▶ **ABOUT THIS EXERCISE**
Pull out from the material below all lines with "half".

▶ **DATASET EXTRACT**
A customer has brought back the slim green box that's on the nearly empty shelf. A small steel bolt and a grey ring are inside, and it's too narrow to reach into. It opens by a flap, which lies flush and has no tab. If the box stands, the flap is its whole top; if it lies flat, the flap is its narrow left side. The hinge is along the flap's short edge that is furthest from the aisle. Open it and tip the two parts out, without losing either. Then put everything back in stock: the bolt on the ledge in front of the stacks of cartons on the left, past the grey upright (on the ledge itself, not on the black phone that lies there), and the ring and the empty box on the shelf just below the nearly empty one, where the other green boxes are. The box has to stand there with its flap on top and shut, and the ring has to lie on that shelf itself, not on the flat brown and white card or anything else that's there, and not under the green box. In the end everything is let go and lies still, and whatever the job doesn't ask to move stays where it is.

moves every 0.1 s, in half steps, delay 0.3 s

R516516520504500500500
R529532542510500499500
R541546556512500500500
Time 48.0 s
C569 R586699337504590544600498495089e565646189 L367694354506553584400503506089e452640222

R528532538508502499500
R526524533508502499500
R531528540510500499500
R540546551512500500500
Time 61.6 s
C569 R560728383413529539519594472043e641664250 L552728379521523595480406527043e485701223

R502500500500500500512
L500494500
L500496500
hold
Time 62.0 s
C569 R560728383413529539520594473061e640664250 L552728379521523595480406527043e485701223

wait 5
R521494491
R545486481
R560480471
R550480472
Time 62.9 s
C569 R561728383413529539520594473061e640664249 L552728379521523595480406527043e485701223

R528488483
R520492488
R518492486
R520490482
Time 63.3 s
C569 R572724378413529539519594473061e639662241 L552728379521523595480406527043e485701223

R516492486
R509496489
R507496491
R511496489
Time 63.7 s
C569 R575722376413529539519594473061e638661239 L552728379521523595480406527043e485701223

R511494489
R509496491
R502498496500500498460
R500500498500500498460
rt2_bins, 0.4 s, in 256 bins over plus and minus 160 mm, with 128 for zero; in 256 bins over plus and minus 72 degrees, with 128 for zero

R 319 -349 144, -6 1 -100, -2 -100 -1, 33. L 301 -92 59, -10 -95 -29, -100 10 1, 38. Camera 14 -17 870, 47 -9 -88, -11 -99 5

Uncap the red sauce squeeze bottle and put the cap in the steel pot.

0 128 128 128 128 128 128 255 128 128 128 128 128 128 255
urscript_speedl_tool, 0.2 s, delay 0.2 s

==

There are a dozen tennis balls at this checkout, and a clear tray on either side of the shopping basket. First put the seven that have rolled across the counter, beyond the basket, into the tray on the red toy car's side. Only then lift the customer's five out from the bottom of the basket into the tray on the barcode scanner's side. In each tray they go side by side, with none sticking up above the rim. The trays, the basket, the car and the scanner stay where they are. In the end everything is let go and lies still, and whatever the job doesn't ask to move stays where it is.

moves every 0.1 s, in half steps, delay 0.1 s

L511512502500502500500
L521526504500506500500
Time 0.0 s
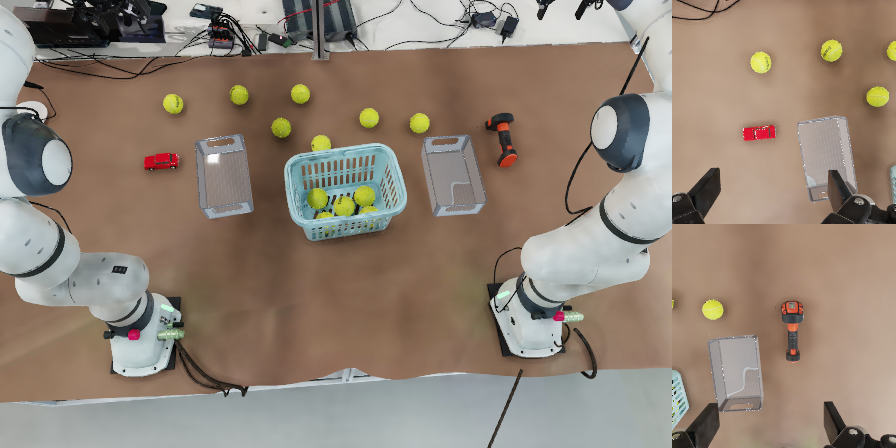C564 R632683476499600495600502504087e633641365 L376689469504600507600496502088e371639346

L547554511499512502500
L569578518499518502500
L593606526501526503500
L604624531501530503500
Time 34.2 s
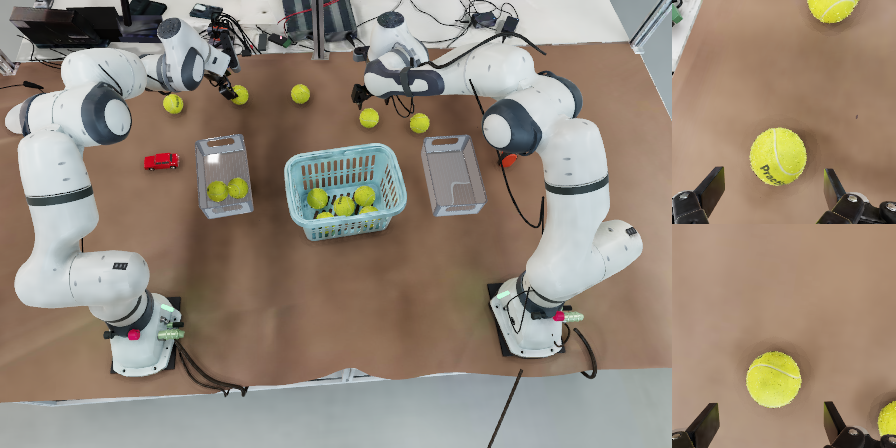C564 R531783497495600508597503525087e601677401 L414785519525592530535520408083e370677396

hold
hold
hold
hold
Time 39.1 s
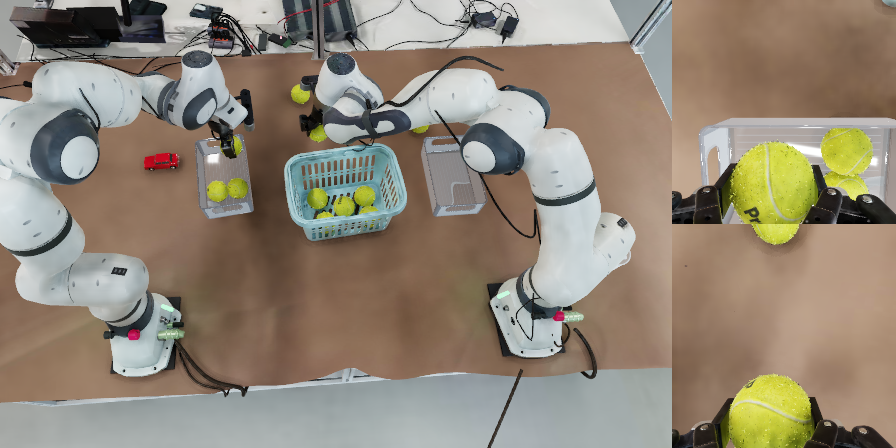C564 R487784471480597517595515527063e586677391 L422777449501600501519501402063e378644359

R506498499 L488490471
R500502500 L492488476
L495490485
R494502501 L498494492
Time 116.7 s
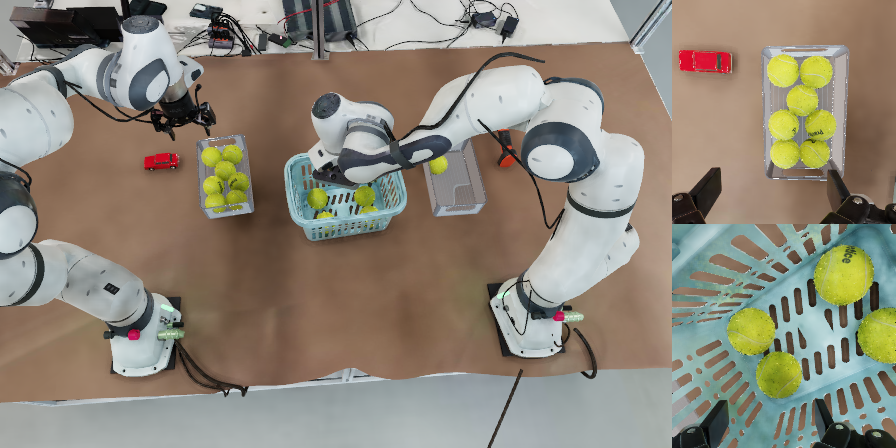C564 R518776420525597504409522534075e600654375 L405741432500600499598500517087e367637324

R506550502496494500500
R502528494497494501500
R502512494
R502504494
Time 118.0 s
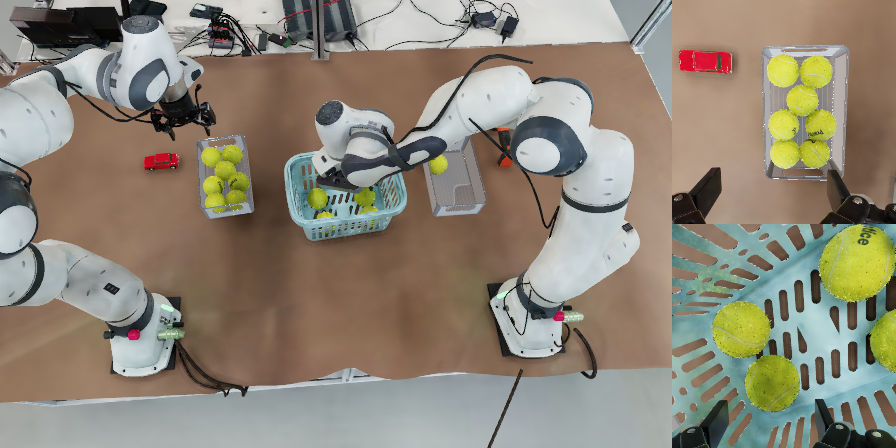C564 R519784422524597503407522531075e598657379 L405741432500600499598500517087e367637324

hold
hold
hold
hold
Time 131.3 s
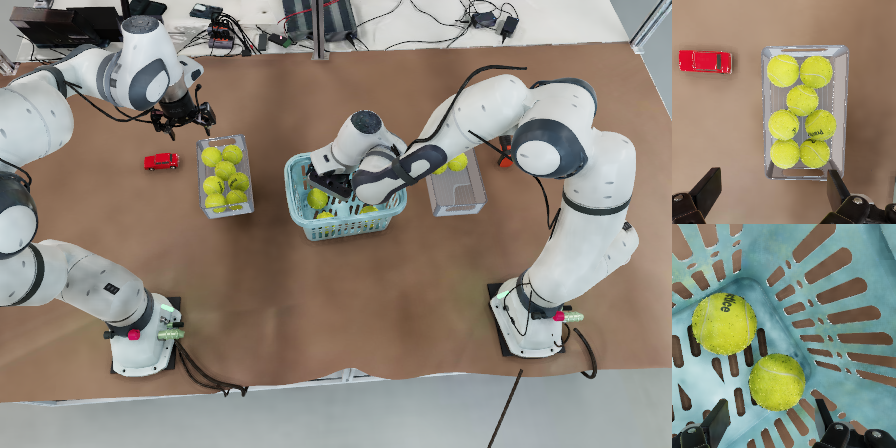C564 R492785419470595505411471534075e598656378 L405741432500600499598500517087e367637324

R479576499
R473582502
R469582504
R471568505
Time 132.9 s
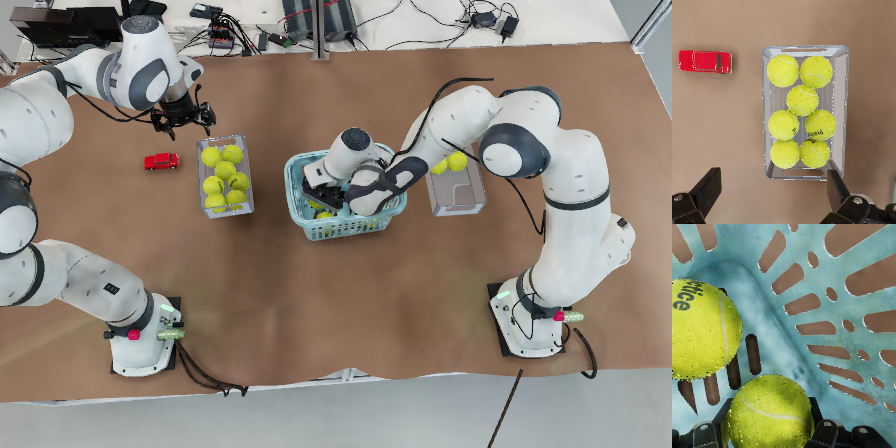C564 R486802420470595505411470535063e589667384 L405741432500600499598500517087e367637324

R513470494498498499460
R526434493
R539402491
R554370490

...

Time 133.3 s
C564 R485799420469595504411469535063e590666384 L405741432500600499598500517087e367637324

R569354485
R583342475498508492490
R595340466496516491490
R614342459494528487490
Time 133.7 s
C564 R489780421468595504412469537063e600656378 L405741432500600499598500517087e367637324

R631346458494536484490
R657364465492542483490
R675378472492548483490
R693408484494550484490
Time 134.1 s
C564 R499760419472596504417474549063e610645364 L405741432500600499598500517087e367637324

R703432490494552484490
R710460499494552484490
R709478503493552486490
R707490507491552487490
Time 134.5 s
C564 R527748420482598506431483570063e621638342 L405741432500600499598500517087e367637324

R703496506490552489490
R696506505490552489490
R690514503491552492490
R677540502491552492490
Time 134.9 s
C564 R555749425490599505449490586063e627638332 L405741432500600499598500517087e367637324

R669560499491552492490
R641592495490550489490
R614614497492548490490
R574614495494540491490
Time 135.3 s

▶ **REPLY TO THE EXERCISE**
moves every 0.1 s, in half steps, delay 0.3 s
moves every 0.1 s, in half steps, delay 0.1 s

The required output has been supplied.